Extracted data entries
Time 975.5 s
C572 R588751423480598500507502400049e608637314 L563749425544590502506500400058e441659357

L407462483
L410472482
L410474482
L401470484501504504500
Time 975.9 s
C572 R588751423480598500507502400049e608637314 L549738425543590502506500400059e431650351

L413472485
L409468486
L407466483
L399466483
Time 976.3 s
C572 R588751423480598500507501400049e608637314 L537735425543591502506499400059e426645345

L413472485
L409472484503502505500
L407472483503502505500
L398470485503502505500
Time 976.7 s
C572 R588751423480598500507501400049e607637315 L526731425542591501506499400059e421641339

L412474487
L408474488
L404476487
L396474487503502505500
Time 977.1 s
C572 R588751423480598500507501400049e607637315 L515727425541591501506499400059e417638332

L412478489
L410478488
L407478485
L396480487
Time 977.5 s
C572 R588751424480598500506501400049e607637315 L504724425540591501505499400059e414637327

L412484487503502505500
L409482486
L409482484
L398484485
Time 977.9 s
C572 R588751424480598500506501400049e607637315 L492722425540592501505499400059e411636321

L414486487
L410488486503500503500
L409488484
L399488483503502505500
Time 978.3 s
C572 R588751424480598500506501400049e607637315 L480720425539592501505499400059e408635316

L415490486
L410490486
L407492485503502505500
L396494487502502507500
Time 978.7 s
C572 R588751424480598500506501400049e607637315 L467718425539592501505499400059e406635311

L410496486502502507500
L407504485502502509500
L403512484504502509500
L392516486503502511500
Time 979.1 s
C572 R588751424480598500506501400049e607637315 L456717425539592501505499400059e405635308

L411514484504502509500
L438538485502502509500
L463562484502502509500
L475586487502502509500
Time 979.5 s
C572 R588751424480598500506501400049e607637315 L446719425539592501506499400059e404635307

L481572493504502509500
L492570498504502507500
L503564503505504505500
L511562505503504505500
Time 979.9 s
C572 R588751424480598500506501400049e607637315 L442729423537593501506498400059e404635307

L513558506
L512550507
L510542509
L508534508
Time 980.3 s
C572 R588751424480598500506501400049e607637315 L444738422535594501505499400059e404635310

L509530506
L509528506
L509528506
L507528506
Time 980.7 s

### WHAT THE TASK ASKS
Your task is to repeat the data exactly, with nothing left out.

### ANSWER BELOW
Time 975.5 s
C572 R588751423480598500507502400049e608637314 L563749425544590502506500400058e441659357

L407462483
L410472482
L410474482
L401470484501504504500
Time 975.9 s
C572 R588751423480598500507502400049e608637314 L549738425543590502506500400059e431650351

L413472485
L409468486
L407466483
L399466483
Time 976.3 s
C572 R588751423480598500507501400049e608637314 L537735425543591502506499400059e426645345

L413472485
L409472484503502505500
L407472483503502505500
L398470485503502505500
Time 976.7 s
C572 R588751423480598500507501400049e607637315 L526731425542591501506499400059e421641339

L412474487
L408474488
L404476487
L396474487503502505500
Time 977.1 s
C572 R588751423480598500507501400049e607637315 L515727425541591501506499400059e417638332

L412478489
L410478488
L407478485
L396480487
Time 977.5 s
C572 R588751424480598500506501400049e607637315 L504724425540591501505499400059e414637327

L412484487503502505500
L409482486
L409482484
L398484485
Time 977.9 s
C572 R588751424480598500506501400049e607637315 L492722425540592501505499400059e411636321

L414486487
L410488486503500503500
L409488484
L399488483503502505500
Time 978.3 s
C572 R588751424480598500506501400049e607637315 L480720425539592501505499400059e408635316

L415490486
L410490486
L407492485503502505500
L396494487502502507500
Time 978.7 s
C572 R588751424480598500506501400049e607637315 L467718425539592501505499400059e406635311

L410496486502502507500
L407504485502502509500
L403512484504502509500
L392516486503502511500
Time 979.1 s
C572 R588751424480598500506501400049e607637315 L456717425539592501505499400059e405635308

L411514484504502509500
L438538485502502509500
L463562484502502509500
L475586487502502509500
Time 979.5 s
C572 R588751424480598500506501400049e607637315 L446719425539592501506499400059e404635307

L481572493504502509500
L492570498504502507500
L503564503505504505500
L511562505503504505500
Time 979.9 s
C572 R588751424480598500506501400049e607637315 L442729423537593501506498400059e404635307

L513558506
L512550507
L510542509
L508534508
Time 980.3 s
C572 R588751424480598500506501400049e607637315 L444738422535594501505499400059e404635310

L509530506
L509528506
L509528506
L507528506
Time 980.7 s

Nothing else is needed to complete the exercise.